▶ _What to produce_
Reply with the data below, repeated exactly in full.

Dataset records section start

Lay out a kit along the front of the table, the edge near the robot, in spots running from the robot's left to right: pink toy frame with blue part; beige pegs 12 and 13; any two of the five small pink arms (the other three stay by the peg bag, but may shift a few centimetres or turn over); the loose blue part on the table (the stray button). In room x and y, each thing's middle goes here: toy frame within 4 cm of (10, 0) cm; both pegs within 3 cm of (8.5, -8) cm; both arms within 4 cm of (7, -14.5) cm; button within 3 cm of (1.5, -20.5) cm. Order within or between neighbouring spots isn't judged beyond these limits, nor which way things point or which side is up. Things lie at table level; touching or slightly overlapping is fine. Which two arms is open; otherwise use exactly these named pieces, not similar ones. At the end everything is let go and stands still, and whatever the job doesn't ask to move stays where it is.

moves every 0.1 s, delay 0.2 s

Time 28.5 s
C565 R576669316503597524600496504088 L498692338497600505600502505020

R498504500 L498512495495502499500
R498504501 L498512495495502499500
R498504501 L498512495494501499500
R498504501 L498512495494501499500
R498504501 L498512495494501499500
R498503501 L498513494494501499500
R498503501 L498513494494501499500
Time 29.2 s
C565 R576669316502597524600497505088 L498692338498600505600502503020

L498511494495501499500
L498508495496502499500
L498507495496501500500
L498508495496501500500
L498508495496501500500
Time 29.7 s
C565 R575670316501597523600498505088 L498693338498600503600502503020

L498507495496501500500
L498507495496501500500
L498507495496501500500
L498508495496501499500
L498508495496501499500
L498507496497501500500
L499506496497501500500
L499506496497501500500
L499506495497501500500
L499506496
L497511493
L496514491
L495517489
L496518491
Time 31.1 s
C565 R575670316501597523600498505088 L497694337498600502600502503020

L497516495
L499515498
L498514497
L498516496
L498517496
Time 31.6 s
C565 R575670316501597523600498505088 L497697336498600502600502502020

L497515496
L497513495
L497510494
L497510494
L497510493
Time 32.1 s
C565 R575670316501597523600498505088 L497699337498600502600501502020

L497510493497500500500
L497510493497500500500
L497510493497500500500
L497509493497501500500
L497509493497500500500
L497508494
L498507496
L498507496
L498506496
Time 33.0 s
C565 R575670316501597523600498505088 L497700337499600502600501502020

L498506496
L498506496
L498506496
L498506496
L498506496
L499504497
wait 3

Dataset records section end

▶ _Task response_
Lay out a kit along the front of the table, the edge near the robot, in spots running from the robot's left to right: pink toy frame with blue part; beige pegs 12 and 13; any two of the five small pink arms (the other three stay by the peg bag, but may shift a few centimetres or turn over); the loose blue part on the table (the stray button). In room x and y, each thing's middle goes here: toy frame within 4 cm of (10, 0) cm; both pegs within 3 cm of (8.5, -8) cm; both arms within 4 cm of (7, -14.5) cm; button within 3 cm of (1.5, -20.5) cm. Order within or between neighbouring spots isn't judged beyond these limits, nor which way things point or which side is up. Things lie at table level; touching or slightly overlapping is fine. Which two arms is open; otherwise use exactly these named pieces, not similar ones. At the end everything is let go and stands still, and whatever the job doesn't ask to move stays where it is.

moves every 0.1 s, delay 0.2 s

Time 28.5 s
C565 R576669316503597524600496504088 L498692338497600505600502505020

R498504500 L498512495495502499500
R498504501 L498512495495502499500
R498504501 L498512495494501499500
R498504501 L498512495494501499500
R498504501 L498512495494501499500
R498503501 L498513494494501499500
R498503501 L498513494494501499500
Time 29.2 s
C565 R576669316502597524600497505088 L498692338498600505600502503020

L498511494495501499500
L498508495496502499500
L498507495496501500500
L498508495496501500500
L498508495496501500500
Time 29.7 s
C565 R575670316501597523600498505088 L498693338498600503600502503020

L498507495496501500500
L498507495496501500500
L498507495496501500500
L498508495496501499500
L498508495496501499500
L498507496497501500500
L499506496497501500500
L499506496497501500500
L499506495497501500500
L499506496
L497511493
L496514491
L495517489
L496518491
Time 31.1 s
C565 R575670316501597523600498505088 L497694337498600502600502503020

L497516495
L499515498
L498514497
L498516496
L498517496
Time 31.6 s
C565 R575670316501597523600498505088 L497697336498600502600502502020

L497515496
L497513495
L497510494
L497510494
L497510493
Time 32.1 s
C565 R575670316501597523600498505088 L497699337498600502600501502020

L497510493497500500500
L497510493497500500500
L497510493497500500500
L497509493497501500500
L497509493497500500500
L497508494
L498507496
L498507496
L498506496
Time 33.0 s
C565 R575670316501597523600498505088 L497700337499600502600501502020

L498506496
L498506496
L498506496
L498506496
L498506496
L499504497
wait 3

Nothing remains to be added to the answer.